C. Ciri-ciri Kelas Whole Language
Ada 7 ciri yang menandakan kelas Whole language; 
  1.  Kelas yang menerapkan Whole language penuh dengan barang cetakan. Barang-barang tersebut tergantung di dinding, pintu, dan furniture. Label yang dibuat Siswa ditempel pada meja, kabinet, dan sudut belajar. Poster hasil kerja siswa menghiasi dinding dan buletin board. 
  2. Di kelas whole language siswa belajar melalui model atau contoh. Guru dan siswa bersama-sama melakukan kegiatan membaca, menulis, menyimak, dan berbicara. Overhead projector dan transparansi dapat digunakan untuk memperagakan proses menulis. Siswa mendengarkan cerita melalui audio untuk mendapatkan contoh membaca yang benar. 
  3. Di kelas whole language, siswa bekerja dan belajar sesuai dengan tingkat kemampuannya. Agar siswa dapat belajar sesuai dengan Tingkat kemampuan atau perkembangannya, maka di kelas tersedia buku dan materi yang menunjang. Buku tersebut disusun berdasarkan Tingkat kemampuan membaca siswa sehingga siswa dapat memilih buku yang sesuai untuk nya. Di kelas juga tersedia meja besar yang dapat digunakan siswa untuk menulis, melakukan editing dengan temannya, atau membuat cover buku yang ditulisnya. Langkah-langkah proses menulis tertempel di dinding sehingga siswa dapat melihat setiap saat. 
  4. Di kelas whole language siswa berbagi tanggung jawab dalam pembelajaran. Peran guru disini lebih sebagai fasilitator dan siswa mengambil alih beberapa tanggung jawab yang biasanya dilakukan guru. Siswa membuat kumpulan kata, melakukan brainstorming dan mengumpulkan fakta. Pekerjaan siswa ditulis pada chart dan terpampang di seluruh ruangan. 

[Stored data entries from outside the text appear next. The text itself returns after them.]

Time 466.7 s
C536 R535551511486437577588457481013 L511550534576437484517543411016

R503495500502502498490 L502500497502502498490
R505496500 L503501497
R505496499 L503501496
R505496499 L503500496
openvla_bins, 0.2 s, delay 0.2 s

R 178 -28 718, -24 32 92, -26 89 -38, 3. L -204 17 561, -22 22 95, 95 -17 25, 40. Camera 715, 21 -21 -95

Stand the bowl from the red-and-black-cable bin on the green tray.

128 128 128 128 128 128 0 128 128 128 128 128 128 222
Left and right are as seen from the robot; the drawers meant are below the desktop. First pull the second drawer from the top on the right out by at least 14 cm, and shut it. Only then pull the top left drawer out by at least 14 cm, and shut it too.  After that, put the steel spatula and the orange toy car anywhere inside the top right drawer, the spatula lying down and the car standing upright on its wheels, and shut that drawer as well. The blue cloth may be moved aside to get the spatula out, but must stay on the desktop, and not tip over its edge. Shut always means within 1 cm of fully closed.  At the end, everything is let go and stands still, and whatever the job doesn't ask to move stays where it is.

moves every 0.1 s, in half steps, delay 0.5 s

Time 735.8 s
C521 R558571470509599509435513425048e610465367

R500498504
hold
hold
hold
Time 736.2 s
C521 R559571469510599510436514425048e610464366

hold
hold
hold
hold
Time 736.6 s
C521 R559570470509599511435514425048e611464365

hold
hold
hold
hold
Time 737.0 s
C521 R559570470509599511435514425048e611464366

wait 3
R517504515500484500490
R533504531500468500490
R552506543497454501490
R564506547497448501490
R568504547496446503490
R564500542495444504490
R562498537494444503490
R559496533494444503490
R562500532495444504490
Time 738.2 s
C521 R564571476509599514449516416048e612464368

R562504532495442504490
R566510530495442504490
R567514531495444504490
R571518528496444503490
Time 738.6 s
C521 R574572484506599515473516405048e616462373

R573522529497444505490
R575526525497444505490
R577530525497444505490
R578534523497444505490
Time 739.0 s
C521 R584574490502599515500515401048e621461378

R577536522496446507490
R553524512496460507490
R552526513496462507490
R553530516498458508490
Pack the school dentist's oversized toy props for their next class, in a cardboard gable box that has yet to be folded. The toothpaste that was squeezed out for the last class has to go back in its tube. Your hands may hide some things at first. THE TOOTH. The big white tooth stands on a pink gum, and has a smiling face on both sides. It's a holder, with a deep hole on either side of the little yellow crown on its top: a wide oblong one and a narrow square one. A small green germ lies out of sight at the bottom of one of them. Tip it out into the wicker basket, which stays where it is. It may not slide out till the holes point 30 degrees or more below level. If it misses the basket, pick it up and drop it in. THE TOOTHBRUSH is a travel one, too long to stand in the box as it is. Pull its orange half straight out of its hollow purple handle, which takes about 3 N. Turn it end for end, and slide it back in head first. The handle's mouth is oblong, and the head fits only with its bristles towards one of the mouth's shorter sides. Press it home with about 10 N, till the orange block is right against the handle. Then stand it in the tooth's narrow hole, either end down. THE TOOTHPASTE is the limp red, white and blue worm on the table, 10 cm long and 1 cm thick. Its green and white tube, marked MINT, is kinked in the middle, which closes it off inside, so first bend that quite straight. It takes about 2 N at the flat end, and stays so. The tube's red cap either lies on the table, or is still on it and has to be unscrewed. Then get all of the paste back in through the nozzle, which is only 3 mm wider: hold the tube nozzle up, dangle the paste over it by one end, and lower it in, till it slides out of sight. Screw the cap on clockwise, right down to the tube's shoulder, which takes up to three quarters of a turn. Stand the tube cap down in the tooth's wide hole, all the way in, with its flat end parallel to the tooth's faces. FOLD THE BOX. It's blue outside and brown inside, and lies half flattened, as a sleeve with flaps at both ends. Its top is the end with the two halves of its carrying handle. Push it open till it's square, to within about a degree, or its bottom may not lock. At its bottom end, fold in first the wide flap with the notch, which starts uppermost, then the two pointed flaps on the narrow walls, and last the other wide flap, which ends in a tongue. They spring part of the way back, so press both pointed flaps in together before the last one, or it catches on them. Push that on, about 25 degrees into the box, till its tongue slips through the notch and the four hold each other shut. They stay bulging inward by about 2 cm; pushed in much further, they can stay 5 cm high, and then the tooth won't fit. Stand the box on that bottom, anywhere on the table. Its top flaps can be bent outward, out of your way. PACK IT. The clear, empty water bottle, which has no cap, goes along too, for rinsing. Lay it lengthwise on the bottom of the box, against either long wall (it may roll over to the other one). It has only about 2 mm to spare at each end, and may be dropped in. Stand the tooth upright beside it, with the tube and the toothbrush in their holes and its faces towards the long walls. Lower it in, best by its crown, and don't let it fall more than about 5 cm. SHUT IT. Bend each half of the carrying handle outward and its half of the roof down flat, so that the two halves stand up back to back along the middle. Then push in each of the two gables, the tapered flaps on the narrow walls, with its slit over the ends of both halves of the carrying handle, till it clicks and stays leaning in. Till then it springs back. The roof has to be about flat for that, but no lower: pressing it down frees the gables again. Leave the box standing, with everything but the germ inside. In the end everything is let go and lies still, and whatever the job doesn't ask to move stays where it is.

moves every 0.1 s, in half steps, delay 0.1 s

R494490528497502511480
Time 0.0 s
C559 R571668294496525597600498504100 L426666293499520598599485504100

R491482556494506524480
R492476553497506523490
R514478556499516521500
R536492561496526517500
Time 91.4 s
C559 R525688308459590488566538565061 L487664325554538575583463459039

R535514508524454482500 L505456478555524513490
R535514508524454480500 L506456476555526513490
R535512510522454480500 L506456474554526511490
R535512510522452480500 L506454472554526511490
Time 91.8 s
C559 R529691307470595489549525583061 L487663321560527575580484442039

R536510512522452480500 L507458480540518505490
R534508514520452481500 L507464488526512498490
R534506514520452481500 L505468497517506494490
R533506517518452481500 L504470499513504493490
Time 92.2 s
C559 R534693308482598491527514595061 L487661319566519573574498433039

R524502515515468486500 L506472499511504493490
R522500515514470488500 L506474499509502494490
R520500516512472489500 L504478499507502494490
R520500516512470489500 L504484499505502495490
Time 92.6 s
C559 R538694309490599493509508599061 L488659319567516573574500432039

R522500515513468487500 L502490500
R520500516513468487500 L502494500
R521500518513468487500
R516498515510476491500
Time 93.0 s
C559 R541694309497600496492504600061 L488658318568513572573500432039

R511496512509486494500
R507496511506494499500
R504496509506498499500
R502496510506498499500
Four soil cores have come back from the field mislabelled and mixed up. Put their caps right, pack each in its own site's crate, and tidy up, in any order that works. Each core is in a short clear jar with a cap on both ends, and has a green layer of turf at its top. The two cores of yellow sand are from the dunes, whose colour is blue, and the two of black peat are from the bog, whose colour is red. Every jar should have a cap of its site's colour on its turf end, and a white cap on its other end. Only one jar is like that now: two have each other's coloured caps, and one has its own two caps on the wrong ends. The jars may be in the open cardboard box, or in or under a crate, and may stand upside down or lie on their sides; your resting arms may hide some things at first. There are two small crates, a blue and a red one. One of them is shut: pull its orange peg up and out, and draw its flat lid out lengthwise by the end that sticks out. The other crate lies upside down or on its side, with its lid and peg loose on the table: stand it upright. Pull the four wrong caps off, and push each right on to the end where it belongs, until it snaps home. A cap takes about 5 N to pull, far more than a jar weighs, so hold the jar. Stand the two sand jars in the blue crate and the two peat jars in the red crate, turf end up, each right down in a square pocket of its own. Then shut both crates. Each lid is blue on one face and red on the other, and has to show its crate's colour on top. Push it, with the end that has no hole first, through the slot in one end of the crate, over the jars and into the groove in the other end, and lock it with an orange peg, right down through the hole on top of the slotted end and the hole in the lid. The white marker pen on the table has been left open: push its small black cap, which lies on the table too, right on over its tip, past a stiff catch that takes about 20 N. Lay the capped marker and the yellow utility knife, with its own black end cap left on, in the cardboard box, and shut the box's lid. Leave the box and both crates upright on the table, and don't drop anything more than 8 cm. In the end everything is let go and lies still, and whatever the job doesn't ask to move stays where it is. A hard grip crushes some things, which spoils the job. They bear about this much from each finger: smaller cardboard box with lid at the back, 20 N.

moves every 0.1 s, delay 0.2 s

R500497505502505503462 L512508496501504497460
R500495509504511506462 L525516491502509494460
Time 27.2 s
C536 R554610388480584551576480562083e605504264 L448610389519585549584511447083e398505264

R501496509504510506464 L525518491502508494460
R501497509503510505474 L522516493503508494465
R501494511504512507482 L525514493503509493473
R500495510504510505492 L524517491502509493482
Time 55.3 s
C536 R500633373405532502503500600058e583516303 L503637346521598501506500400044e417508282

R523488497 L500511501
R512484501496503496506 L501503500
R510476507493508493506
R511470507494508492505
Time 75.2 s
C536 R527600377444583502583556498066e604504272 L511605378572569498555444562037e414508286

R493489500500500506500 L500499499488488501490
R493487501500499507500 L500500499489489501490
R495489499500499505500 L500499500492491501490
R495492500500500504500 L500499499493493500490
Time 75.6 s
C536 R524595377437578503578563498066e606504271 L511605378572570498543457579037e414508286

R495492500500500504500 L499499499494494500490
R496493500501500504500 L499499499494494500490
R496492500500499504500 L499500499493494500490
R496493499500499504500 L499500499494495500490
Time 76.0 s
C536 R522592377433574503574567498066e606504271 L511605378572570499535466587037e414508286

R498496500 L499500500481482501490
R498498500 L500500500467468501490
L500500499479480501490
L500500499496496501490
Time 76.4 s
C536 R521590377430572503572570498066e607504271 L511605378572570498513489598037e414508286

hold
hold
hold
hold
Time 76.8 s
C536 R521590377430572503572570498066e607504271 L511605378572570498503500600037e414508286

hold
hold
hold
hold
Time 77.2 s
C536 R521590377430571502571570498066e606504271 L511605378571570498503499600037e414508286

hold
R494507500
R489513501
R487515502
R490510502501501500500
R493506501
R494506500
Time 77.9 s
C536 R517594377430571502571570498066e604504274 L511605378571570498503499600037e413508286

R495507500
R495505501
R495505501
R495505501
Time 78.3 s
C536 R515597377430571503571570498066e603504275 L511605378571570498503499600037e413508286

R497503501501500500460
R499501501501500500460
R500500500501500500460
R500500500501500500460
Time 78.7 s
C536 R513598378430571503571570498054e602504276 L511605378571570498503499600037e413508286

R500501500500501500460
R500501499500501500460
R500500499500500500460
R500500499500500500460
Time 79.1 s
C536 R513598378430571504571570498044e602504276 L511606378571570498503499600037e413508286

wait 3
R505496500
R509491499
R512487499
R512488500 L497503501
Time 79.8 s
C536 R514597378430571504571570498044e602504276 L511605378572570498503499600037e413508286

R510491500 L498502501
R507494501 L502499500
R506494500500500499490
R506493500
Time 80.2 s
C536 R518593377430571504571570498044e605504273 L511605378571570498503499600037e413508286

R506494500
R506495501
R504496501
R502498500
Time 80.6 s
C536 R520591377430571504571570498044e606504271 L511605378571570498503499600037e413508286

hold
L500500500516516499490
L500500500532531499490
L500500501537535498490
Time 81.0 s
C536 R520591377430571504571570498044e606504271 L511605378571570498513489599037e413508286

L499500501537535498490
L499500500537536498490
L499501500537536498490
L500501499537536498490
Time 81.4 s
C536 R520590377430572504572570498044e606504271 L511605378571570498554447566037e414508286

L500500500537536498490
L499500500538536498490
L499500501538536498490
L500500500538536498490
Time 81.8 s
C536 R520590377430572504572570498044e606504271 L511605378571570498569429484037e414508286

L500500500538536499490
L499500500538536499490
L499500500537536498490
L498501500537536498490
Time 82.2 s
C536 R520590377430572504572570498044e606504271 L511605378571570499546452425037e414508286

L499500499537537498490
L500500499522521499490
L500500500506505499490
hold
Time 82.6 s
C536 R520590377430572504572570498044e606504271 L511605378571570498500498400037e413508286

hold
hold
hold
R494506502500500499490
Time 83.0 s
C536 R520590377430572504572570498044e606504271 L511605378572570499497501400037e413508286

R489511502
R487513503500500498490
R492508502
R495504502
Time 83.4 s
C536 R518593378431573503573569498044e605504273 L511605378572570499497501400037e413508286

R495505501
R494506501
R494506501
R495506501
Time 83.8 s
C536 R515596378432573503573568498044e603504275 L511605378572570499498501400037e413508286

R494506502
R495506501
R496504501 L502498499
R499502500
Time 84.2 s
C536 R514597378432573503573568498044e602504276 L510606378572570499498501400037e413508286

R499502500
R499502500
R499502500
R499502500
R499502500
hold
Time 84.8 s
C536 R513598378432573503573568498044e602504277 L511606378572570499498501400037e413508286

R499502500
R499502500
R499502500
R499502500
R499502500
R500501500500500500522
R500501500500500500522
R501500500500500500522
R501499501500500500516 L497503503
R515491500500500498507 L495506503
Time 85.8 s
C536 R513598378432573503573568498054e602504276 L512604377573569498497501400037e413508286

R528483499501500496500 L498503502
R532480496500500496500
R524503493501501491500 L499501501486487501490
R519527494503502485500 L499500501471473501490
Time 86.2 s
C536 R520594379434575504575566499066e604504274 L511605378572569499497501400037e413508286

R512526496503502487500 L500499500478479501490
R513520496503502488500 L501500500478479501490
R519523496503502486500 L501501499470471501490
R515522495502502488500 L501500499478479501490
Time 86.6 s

  5. Di kelas whole language siswa terlibat secara aktif dalam pembelajaran bermakna. Siswa secara aktif terlibat dalam kegiatan pembelajaran yang membantu mengembangkan rasa tanggung jawab dan tidak tergantung. Siswa terlibat dalam kegiatan kelompok kecil atau kegiatan Individual, menulis respon terhadap buku yang dibacanya, membuat buku, menuliskan kembali cerita rakyat atau mengedit draft final. Guru terlibat dalam Konferensi dengan siswa atau berkeliling ruangan mengamati siswa, berinteraksi dengan siswa atau membuat catatan tentang kegiatan siswa. 
  6. Di kelas whole language siswa berani mengambil resiko dan bebas bereksperimen. Guru menyediakan kegiatan belajar dalam berbagai Tingkat kemampuan sehingga semua siswa dapat berhasil. Kemudian hasil tulisan siswa dipajang tanpa ada tanda koreksi. 
  7. Ketujuh, di kelas whole language bisa mendapat feedback atau balikan positif baik itu dari guru atau temannya. Ciri khas whole language, bahwa pemberian balikan atau feedback dilakukan dengan segera.
Dari ke-7 ciri tersebut dapat dilihat bahwa siswa berperan aktif dalam pembelajaran. Guru tidak perlu lagi berdiri di depan kelas untuk menyampaikan materi. Sebagai fasilitator, guru berkeliling kelas mengamati, dan mencatat kegiatan siswa, dalam hal ini guru menilai siswa secara informal.